Ação do Grupo Mateus desaba após R$ 1 bi de erro em estoque e pressão em governança

Redação

Ação do Grupo Mateus desaba após R$ 1 bi de erro em estoque e pressão em governança

Grupo Mateus, uma das principais redes de varejo do Nordeste brasileiro, está no centro de uma controvérsia que expõe vulnerabilidades em sua estrutura de governança. Na noite de quinta-feira, 13 de novembro de 2025, a companhia divulgou ajustes contábeis que revelaram um erro de R$ 1,1 bilhão na valorização de estoques no balanço patrimonial de 2024, decorrente de falhas nos cálculos do custo médio das mercadorias vendidas (CMMV). Esse anúncio, somado a problemas operacionais como furtos internos e ineficiências em inventários, levou a uma queda acumulada de quase 14% nas ações (GMAT3), equivalente a uma evaporação de R$ 1,9 bilhão em valor de mercado.

O impacto imediato foi sentido na B3: na sexta-feira, 14 de novembro, as ações caíram 10,2%; na segunda-feira, 17, acumularam mais 1,96%; e na manhã desta terça-feira, 18, recuavam adicionais 2%, conforme dados de mercado consultados em tempo real.
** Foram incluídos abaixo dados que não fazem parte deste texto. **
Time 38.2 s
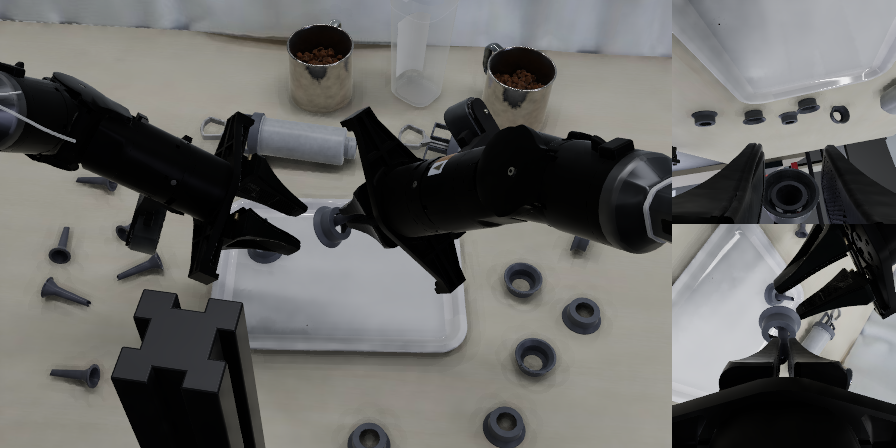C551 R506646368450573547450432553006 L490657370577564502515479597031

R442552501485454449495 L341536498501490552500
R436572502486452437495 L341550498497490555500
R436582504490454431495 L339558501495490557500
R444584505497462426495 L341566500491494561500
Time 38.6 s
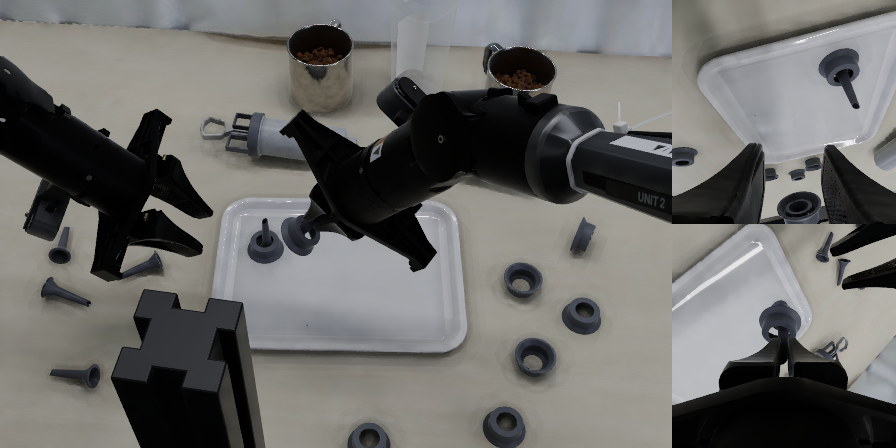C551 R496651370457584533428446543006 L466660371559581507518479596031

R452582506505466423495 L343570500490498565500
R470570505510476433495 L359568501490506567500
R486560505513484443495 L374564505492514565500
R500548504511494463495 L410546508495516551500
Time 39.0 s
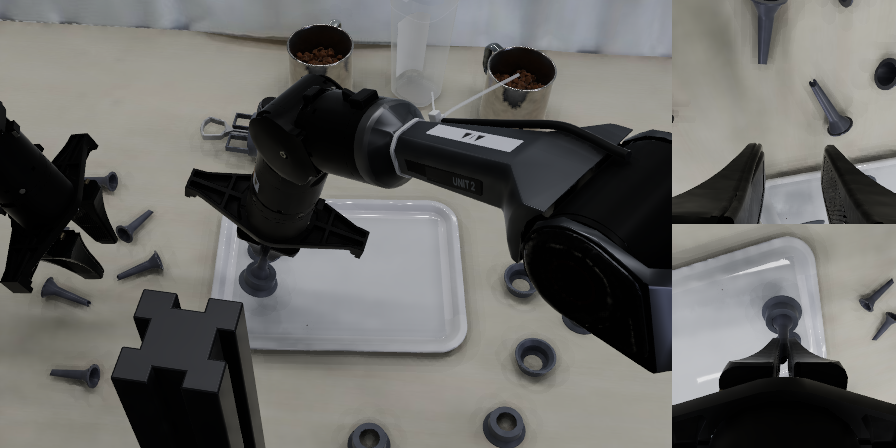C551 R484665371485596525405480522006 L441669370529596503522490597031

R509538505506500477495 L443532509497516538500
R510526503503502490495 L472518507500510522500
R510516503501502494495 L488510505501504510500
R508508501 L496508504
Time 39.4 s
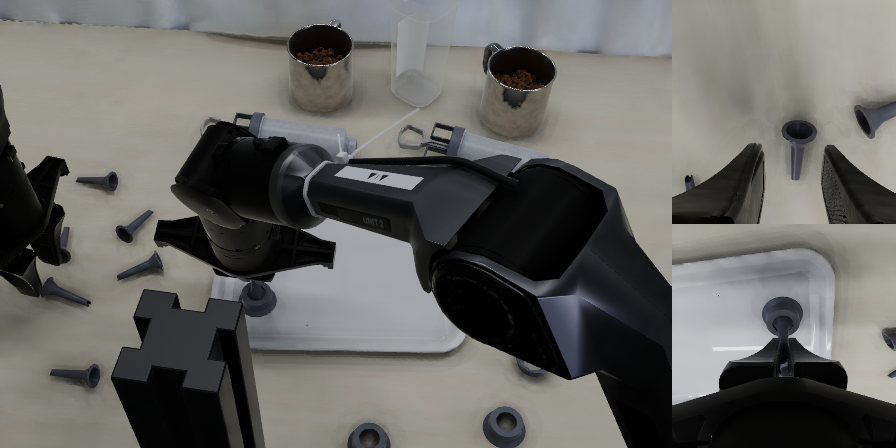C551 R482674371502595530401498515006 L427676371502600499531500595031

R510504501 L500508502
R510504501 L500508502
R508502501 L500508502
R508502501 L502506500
Analistas e gestores ouvidos pelo Valor Econômico atribuem a reação à percepção de falta de transparência na comunicação da empresa, especialmente porque os ajustes não foram divulgados em 2024, quando o problema começou a ser identificado internamente. Em vez disso, a reapresentação dos saldos comparativos foi tratada nas notas explicativas do balanço do terceiro trimestre de 2025 como parte de um “fortalecimento da governança e aprimoramento de controles”, sob a norma CPC 23.

Histórico de alertas ignorados: Das deficiências de 2021 à rotatividade de auditores

O tema das deficiências em controles internos, particularmente em estoques, não é novo para o Grupo Mateus. Um levantamento do Valor Econômico revela que, desde o IPO em outubro de 2020, a companhia recebeu alertas recorrentes de auditores sobre fraquezas na gestão de inventários. Em maio de 2021, no formulário de referência enviado à Comissão de Valores Mobiliários (CVM) referente a 2020, a auditoria Grant Thornton identificou 42 deficiências moderadas nos controles internos, com ênfase na falta de acompanhamento do custo histórico do estoque. O relatório recomendava a implantação de um módulo para visualização e monitoramento, destacando o risco em um dos itens mais sensíveis para varejistas: o cálculo preciso de estoques.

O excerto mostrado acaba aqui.